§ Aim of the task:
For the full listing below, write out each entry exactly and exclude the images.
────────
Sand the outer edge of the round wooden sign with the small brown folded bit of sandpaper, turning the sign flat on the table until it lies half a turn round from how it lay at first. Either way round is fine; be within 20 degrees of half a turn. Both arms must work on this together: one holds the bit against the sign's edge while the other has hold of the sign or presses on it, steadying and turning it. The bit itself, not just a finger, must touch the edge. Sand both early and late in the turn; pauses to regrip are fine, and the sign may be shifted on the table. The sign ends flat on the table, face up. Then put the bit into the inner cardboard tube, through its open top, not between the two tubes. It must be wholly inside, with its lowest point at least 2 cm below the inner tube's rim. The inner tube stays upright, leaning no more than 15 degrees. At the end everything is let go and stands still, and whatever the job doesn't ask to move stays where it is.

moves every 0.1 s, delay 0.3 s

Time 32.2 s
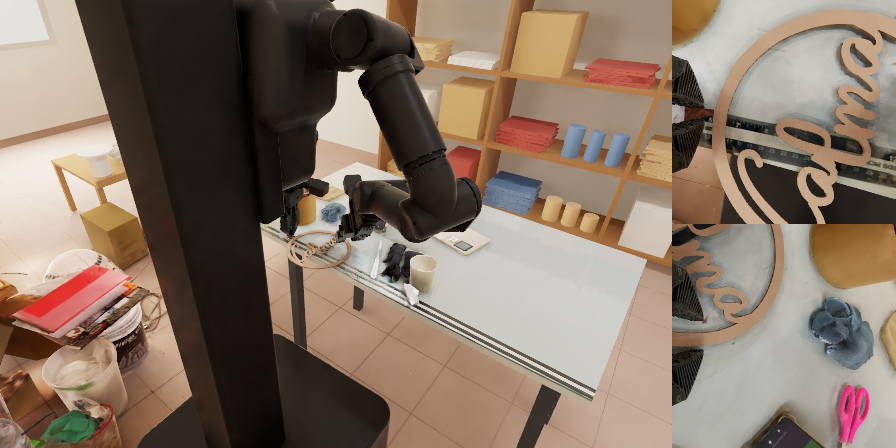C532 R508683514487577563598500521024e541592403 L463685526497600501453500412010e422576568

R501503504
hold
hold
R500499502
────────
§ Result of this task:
Sand the outer edge of the round wooden sign with the small brown folded bit of sandpaper, turning the sign flat on the table until it lies half a turn round from how it lay at first. Either way round is fine; be within 20 degrees of half a turn. Both arms must work on this together: one holds the bit against the sign's edge while the other has hold of the sign or presses on it, steadying and turning it. The bit itself, not just a finger, must touch the edge. Sand both early and late in the turn; pauses to regrip are fine, and the sign may be shifted on the table. The sign ends flat on the table, face up. Then put the bit into the inner cardboard tube, through its open top, not between the two tubes. It must be wholly inside, with its lowest point at least 2 cm below the inner tube's rim. The inner tube stays upright, leaning no more than 15 degrees. At the end everything is let go and stands still, and whatever the job doesn't ask to move stays where it is.

moves every 0.1 s, delay 0.3 s

Time 32.2 s
C532 R508683514487577563598500521024e541592403 L463685526497600501453500412010e422576568

R501503504
hold
hold
R500499502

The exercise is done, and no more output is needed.